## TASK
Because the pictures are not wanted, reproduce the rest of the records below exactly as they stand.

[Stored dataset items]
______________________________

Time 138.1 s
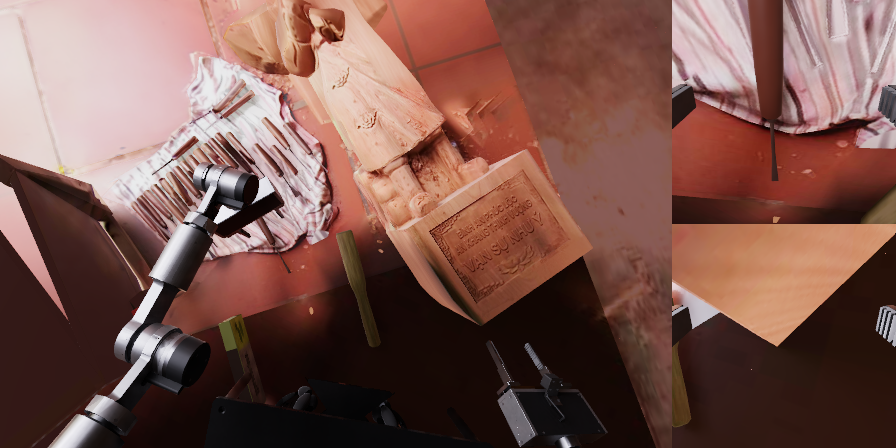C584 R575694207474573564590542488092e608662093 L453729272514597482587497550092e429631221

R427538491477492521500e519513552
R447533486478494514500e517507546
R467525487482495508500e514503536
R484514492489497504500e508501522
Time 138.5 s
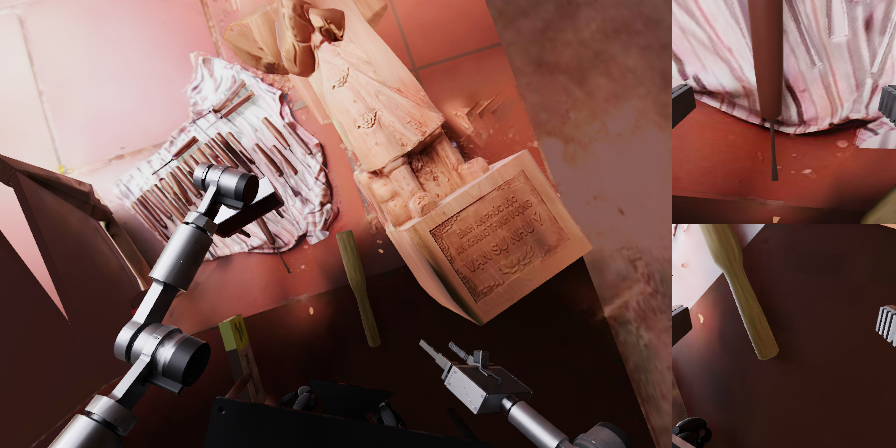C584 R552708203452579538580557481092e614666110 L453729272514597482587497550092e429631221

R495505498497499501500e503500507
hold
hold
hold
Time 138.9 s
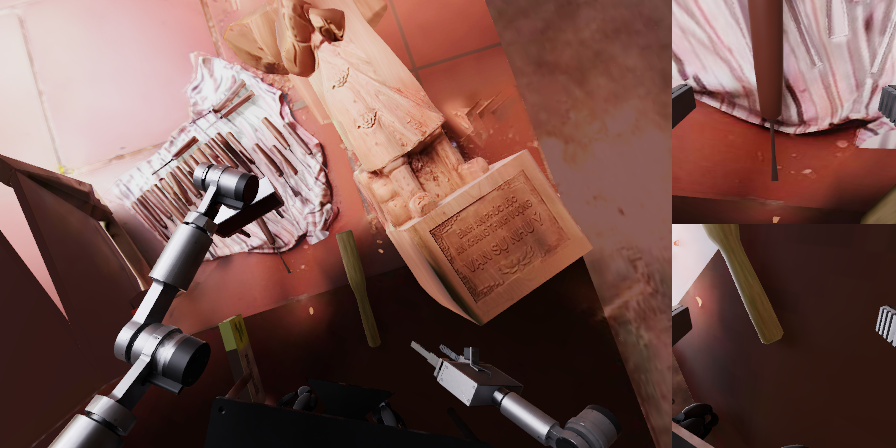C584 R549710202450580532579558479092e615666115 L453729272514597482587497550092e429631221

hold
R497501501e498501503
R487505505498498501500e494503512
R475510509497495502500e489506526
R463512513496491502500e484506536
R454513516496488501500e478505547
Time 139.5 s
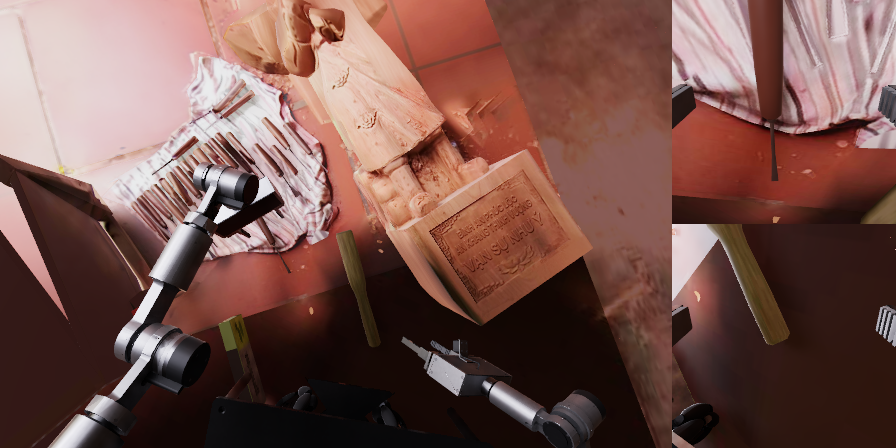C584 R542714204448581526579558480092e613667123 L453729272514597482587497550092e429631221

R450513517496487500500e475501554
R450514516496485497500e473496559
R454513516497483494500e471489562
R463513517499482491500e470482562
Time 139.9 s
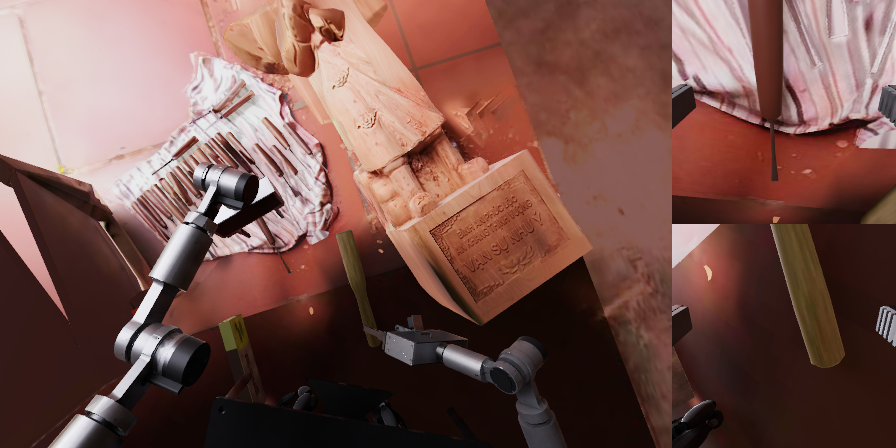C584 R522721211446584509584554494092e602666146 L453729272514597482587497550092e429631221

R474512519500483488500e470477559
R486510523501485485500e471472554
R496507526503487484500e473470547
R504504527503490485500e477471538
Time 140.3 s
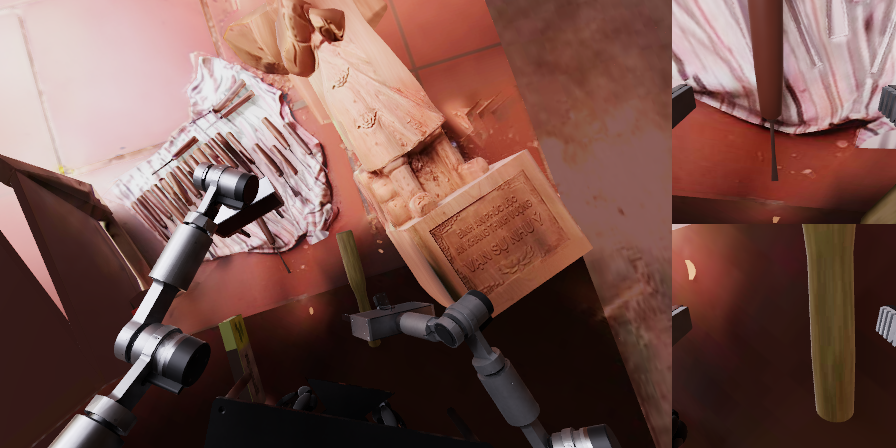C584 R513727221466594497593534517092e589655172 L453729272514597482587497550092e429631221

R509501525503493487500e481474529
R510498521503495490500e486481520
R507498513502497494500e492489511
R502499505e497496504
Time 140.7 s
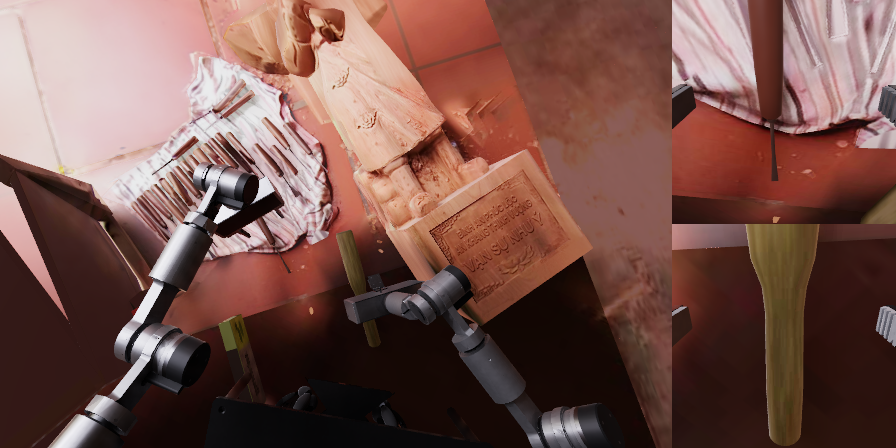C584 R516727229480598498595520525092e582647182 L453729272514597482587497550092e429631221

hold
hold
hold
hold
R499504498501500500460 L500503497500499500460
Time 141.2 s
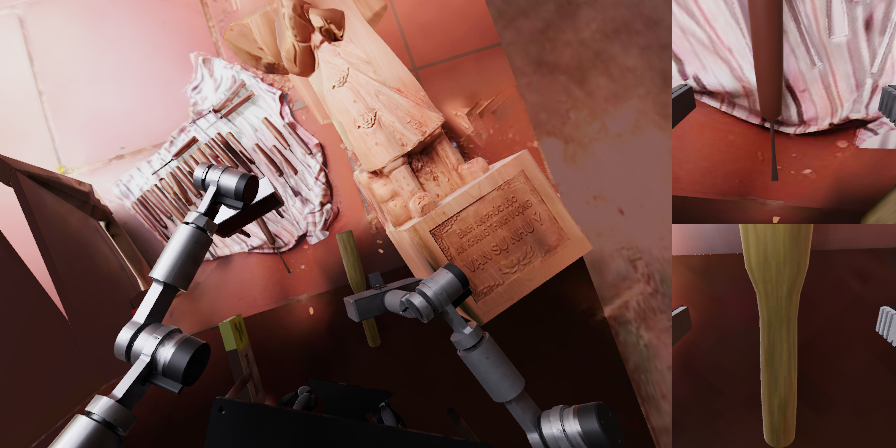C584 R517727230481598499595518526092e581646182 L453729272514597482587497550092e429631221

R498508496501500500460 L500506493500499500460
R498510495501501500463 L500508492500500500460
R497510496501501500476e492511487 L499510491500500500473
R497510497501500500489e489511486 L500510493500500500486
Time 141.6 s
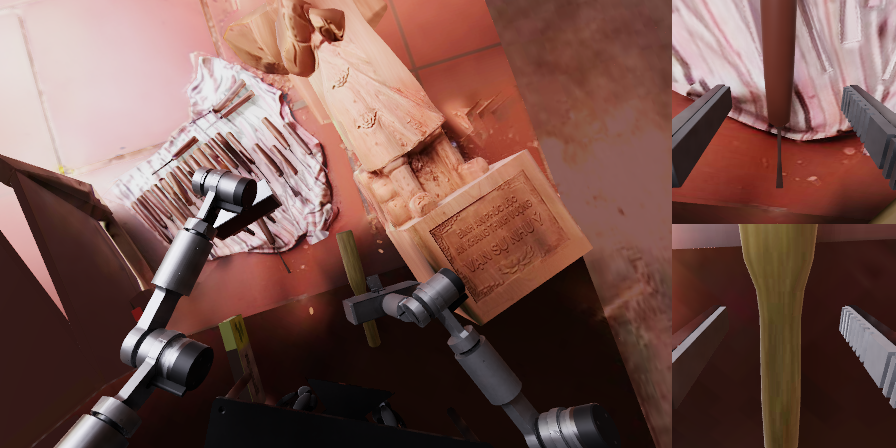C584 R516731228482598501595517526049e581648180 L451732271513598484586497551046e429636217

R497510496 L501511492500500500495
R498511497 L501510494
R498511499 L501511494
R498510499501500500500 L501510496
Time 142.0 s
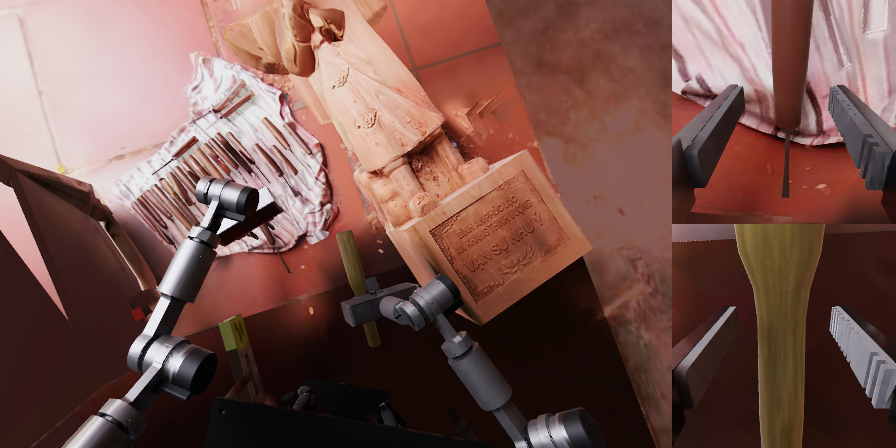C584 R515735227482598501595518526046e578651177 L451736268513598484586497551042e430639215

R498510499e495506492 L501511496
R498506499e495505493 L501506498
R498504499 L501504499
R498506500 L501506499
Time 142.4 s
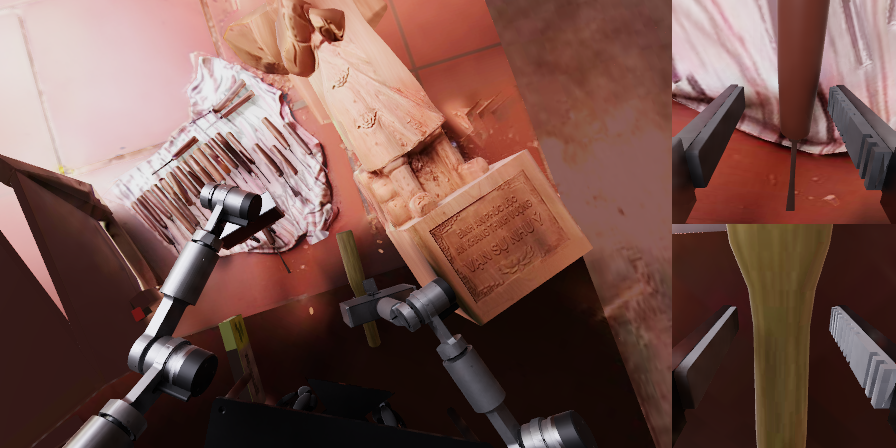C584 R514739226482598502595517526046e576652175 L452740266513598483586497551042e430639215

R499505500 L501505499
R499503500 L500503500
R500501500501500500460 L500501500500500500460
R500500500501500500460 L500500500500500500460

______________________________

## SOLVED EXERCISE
Time 138.1 s
C584 R575694207474573564590542488092e608662093 L453729272514597482587497550092e429631221

R427538491477492521500e519513552
R447533486478494514500e517507546
R467525487482495508500e514503536
R484514492489497504500e508501522
Time 138.5 s
C584 R552708203452579538580557481092e614666110 L453729272514597482587497550092e429631221

R495505498497499501500e503500507
hold
hold
hold
Time 138.9 s
C584 R549710202450580532579558479092e615666115 L453729272514597482587497550092e429631221

hold
R497501501e498501503
R487505505498498501500e494503512
R475510509497495502500e489506526
R463512513496491502500e484506536
R454513516496488501500e478505547
Time 139.5 s
C584 R542714204448581526579558480092e613667123 L453729272514597482587497550092e429631221

R450513517496487500500e475501554
R450514516496485497500e473496559
R454513516497483494500e471489562
R463513517499482491500e470482562
Time 139.9 s
C584 R522721211446584509584554494092e602666146 L453729272514597482587497550092e429631221

R474512519500483488500e470477559
R486510523501485485500e471472554
R496507526503487484500e473470547
R504504527503490485500e477471538
Time 140.3 s
C584 R513727221466594497593534517092e589655172 L453729272514597482587497550092e429631221

R509501525503493487500e481474529
R510498521503495490500e486481520
R507498513502497494500e492489511
R502499505e497496504
Time 140.7 s
C584 R516727229480598498595520525092e582647182 L453729272514597482587497550092e429631221

hold
hold
hold
hold
R499504498501500500460 L500503497500499500460
Time 141.2 s
C584 R517727230481598499595518526092e581646182 L453729272514597482587497550092e429631221

R498508496501500500460 L500506493500499500460
R498510495501501500463 L500508492500500500460
R497510496501501500476e492511487 L499510491500500500473
R497510497501500500489e489511486 L500510493500500500486
Time 141.6 s
C584 R516731228482598501595517526049e581648180 L451732271513598484586497551046e429636217

R497510496 L501511492500500500495
R498511497 L501510494
R498511499 L501511494
R498510499501500500500 L501510496
Time 142.0 s
C584 R515735227482598501595518526046e578651177 L451736268513598484586497551042e430639215

R498510499e495506492 L501511496
R498506499e495505493 L501506498
R498504499 L501504499
R498506500 L501506499
Time 142.4 s
C584 R514739226482598502595517526046e576652175 L452740266513598483586497551042e430639215

R499505500 L501505499
R499503500 L500503500
R500501500501500500460 L500501500500500500460
R500500500501500500460 L500500500500500500460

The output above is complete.